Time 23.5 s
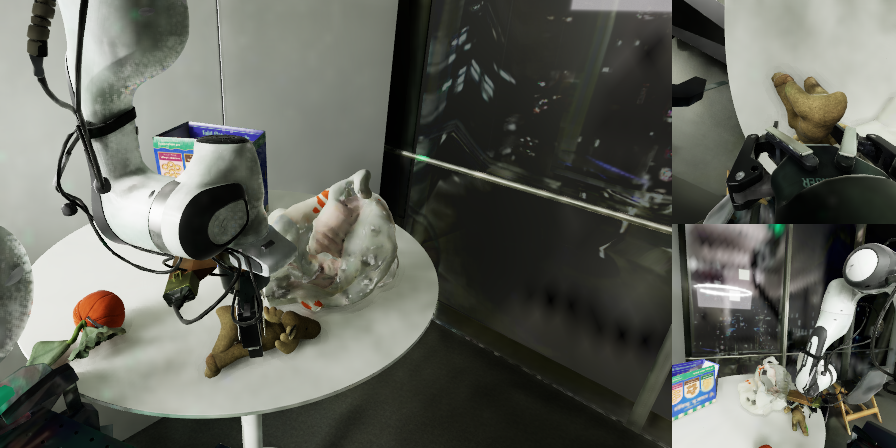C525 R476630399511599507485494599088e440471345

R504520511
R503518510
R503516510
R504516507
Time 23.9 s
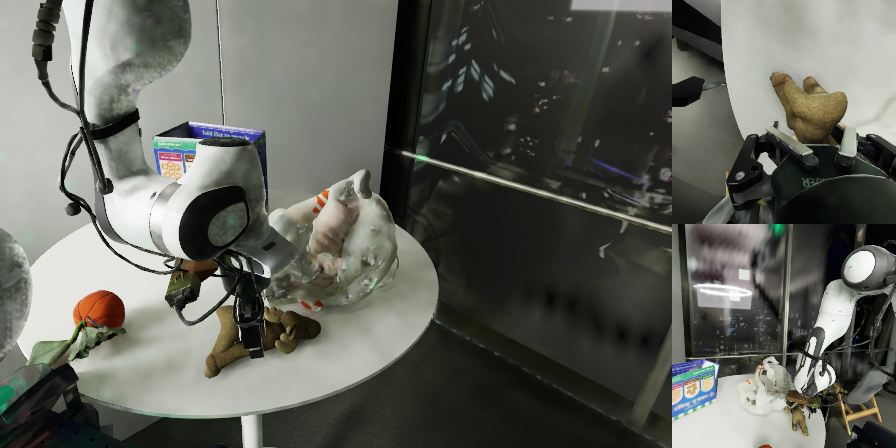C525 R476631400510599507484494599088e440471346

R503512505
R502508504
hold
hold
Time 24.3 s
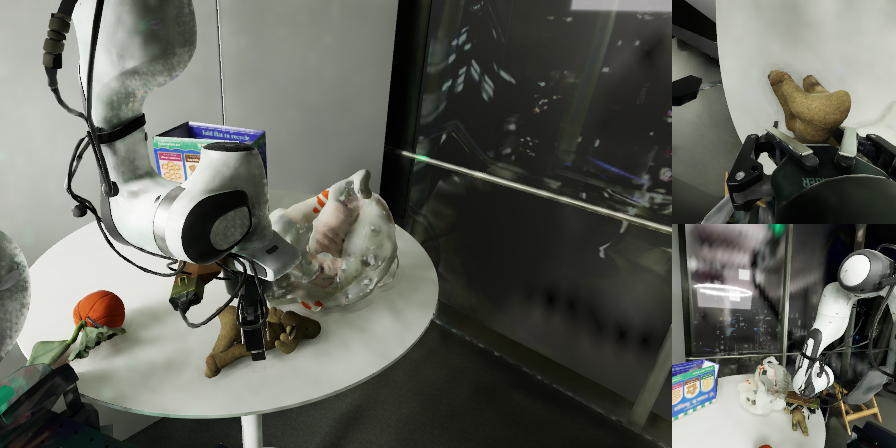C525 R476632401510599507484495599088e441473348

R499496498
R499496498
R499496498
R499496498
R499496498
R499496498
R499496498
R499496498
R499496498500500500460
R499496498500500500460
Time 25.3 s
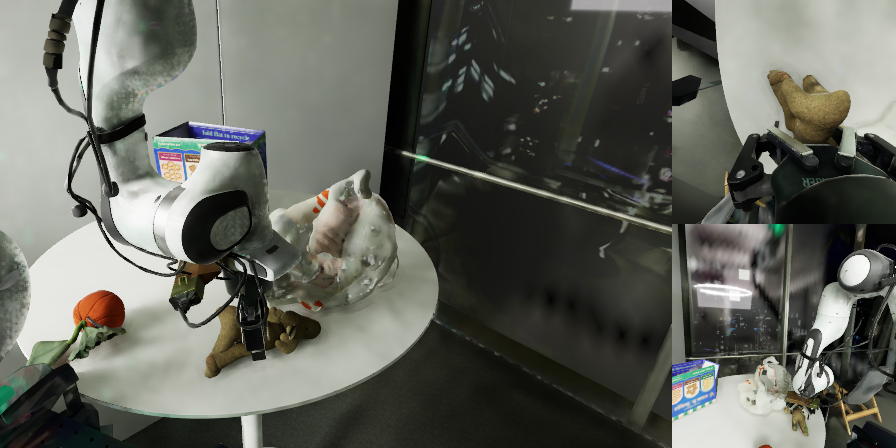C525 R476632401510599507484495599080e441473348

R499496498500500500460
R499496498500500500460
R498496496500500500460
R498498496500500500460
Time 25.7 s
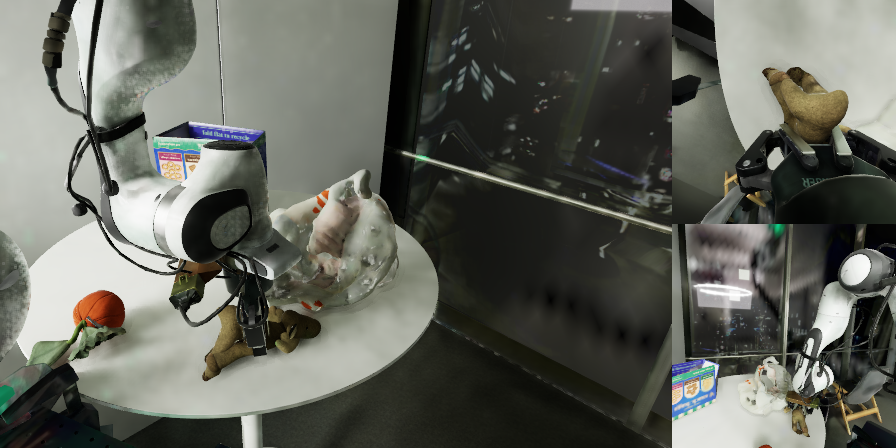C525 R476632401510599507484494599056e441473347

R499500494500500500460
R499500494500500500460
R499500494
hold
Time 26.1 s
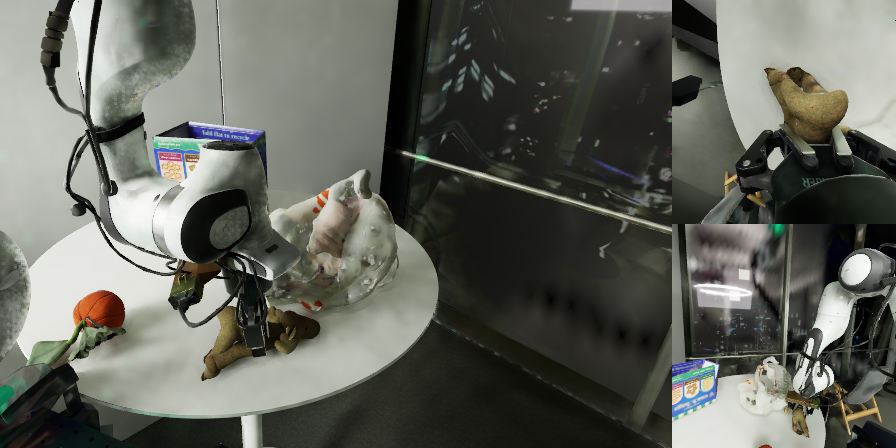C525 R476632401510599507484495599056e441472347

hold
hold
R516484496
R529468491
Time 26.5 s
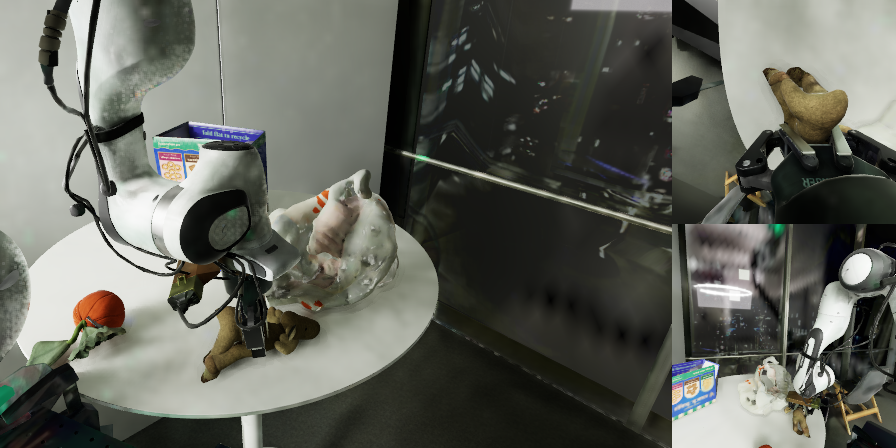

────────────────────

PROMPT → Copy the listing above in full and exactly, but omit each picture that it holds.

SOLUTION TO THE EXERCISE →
Time 23.5 s
C525 R476630399511599507485494599088e440471345

R504520511
R503518510
R503516510
R504516507
Time 23.9 s
C525 R476631400510599507484494599088e440471346

R503512505
R502508504
hold
hold
Time 24.3 s
C525 R476632401510599507484495599088e441473348

R499496498
R499496498
R499496498
R499496498
R499496498
R499496498
R499496498
R499496498
R499496498500500500460
R499496498500500500460
Time 25.3 s
C525 R476632401510599507484495599080e441473348

R499496498500500500460
R499496498500500500460
R498496496500500500460
R498498496500500500460
Time 25.7 s
C525 R476632401510599507484494599056e441473347

R499500494500500500460
R499500494500500500460
R499500494
hold
Time 26.1 s
C525 R476632401510599507484495599056e441472347

hold
hold
R516484496
R529468491
Time 26.5 s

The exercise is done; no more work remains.